About 6 got this, another had the idea right, but failed to express the answer in quantitative terms, and two more dealt with the right issue but gave no support for their answer. The remainder (significantly more than half the class) earned no credit.
Problem A: When a process needs a signal from the real-time clock at some future time, it enters that time, plus something else, into the real-time clock's queue and then awaits the signal. What kind of object is that something else?

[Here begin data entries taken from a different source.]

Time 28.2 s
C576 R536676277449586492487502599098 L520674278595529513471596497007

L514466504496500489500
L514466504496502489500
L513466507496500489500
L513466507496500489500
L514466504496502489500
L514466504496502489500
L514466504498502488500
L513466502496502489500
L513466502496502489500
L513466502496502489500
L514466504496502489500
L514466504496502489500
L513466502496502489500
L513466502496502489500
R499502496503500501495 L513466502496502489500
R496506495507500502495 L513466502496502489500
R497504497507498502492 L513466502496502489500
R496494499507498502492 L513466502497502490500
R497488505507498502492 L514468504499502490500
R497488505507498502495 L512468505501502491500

About 8 got this, while about 16 earned no credit. Answers worthy of partial credit included suggestions of putting the process itself in the queue or adding extraneous information beyond that required to solve the problem.
Problem B: Each time the real-time clock interrupt occurs, what does it do?
First, if this clock interrupt makrs the end of a time slice, preempt the current process in favor of a ready process. Given a 0.1 second time slice and 1000 ticks per second, this will happen one tich in 100.
Second, increment the current time and see if it exceeds the time on the head entry on the real-time-clock queue. If so, signal the semaphore in that entry (or do something to wake up the waiting process).
One student had a genuinely good answer to this entire question, and 3 more had generally good answers that were only slightly in error. 16 earned 1/3 to 1/2 credit for answers containing major errors but still clearly indicating an understanding of the kind of activity expected from a real-time clock interrupt service routine. Around 8 earned no credit.